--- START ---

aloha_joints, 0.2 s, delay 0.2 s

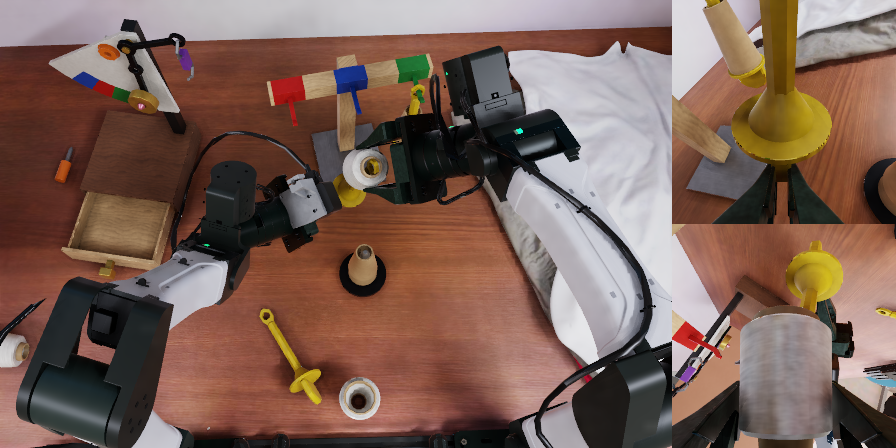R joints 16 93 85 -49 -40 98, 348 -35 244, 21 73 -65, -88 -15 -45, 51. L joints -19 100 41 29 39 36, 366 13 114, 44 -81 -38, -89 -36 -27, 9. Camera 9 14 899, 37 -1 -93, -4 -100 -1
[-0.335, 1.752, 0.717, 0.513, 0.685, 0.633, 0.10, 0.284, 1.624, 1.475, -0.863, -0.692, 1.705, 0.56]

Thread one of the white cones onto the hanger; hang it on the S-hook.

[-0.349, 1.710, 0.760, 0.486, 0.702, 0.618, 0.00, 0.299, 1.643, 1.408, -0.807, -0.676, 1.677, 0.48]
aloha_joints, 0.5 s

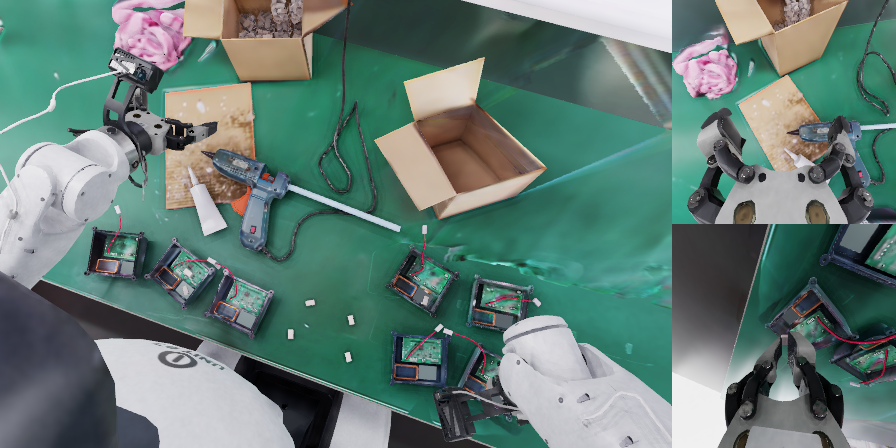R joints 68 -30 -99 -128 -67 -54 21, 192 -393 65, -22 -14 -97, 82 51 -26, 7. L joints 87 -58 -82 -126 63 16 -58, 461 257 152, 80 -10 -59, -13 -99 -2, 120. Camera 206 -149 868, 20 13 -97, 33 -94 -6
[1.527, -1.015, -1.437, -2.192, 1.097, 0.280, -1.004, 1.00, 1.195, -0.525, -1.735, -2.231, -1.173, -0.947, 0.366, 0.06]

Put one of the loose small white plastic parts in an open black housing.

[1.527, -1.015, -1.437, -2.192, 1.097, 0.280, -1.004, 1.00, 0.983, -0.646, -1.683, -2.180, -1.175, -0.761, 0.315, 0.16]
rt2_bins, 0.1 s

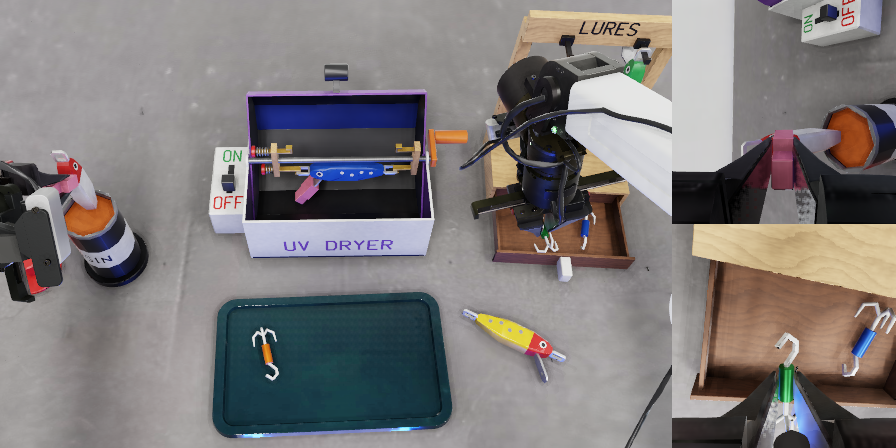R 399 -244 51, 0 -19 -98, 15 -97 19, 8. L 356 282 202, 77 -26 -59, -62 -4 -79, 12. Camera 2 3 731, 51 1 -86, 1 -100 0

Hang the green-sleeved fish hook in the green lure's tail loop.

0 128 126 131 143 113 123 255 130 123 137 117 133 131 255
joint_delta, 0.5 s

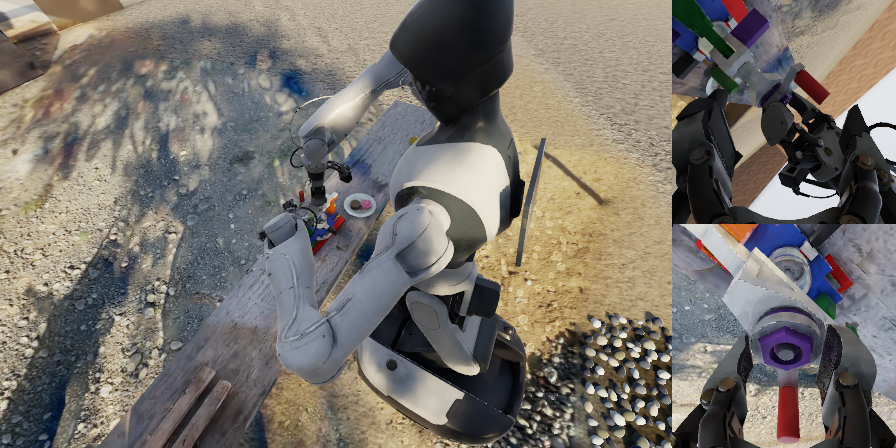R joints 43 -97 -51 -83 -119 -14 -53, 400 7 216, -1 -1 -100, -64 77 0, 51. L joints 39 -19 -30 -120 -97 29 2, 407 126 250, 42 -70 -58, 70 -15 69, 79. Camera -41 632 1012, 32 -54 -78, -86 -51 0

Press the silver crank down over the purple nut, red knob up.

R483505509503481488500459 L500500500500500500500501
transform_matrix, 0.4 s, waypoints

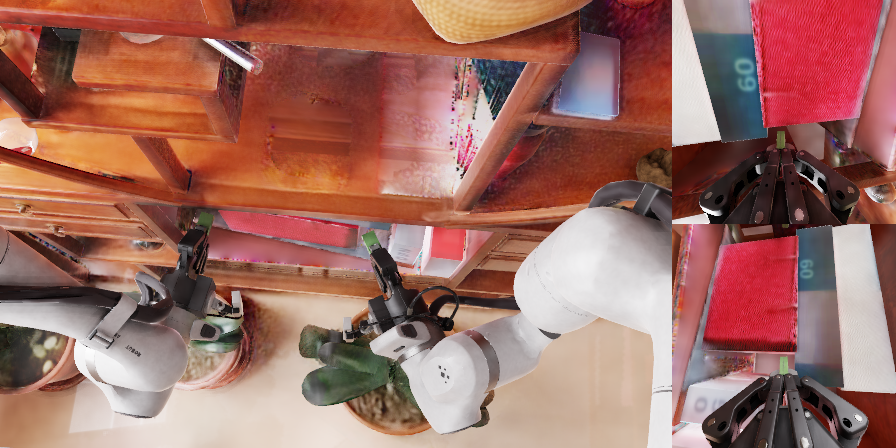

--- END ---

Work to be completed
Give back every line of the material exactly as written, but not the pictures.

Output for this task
aloha_joints, 0.2 s, delay 0.2 s

R joints 16 93 85 -49 -40 98, 348 -35 244, 21 73 -65, -88 -15 -45, 51. L joints -19 100 41 29 39 36, 366 13 114, 44 -81 -38, -89 -36 -27, 9. Camera 9 14 899, 37 -1 -93, -4 -100 -1
[-0.335, 1.752, 0.717, 0.513, 0.685, 0.633, 0.10, 0.284, 1.624, 1.475, -0.863, -0.692, 1.705, 0.56]

Thread one of the white cones onto the hanger; hang it on the S-hook.

[-0.349, 1.710, 0.760, 0.486, 0.702, 0.618, 0.00, 0.299, 1.643, 1.408, -0.807, -0.676, 1.677, 0.48]
aloha_joints, 0.5 s

R joints 68 -30 -99 -128 -67 -54 21, 192 -393 65, -22 -14 -97, 82 51 -26, 7. L joints 87 -58 -82 -126 63 16 -58, 461 257 152, 80 -10 -59, -13 -99 -2, 120. Camera 206 -149 868, 20 13 -97, 33 -94 -6
[1.527, -1.015, -1.437, -2.192, 1.097, 0.280, -1.004, 1.00, 1.195, -0.525, -1.735, -2.231, -1.173, -0.947, 0.366, 0.06]

Put one of the loose small white plastic parts in an open black housing.

[1.527, -1.015, -1.437, -2.192, 1.097, 0.280, -1.004, 1.00, 0.983, -0.646, -1.683, -2.180, -1.175, -0.761, 0.315, 0.16]
rt2_bins, 0.1 s

R 399 -244 51, 0 -19 -98, 15 -97 19, 8. L 356 282 202, 77 -26 -59, -62 -4 -79, 12. Camera 2 3 731, 51 1 -86, 1 -100 0

Hang the green-sleeved fish hook in the green lure's tail loop.

0 128 126 131 143 113 123 255 130 123 137 117 133 131 255
joint_delta, 0.5 s

R joints 43 -97 -51 -83 -119 -14 -53, 400 7 216, -1 -1 -100, -64 77 0, 51. L joints 39 -19 -30 -120 -97 29 2, 407 126 250, 42 -70 -58, 70 -15 69, 79. Camera -41 632 1012, 32 -54 -78, -86 -51 0

Press the silver crank down over the purple nut, red knob up.

R483505509503481488500459 L500500500500500500500501
transform_matrix, 0.4 s, waypoints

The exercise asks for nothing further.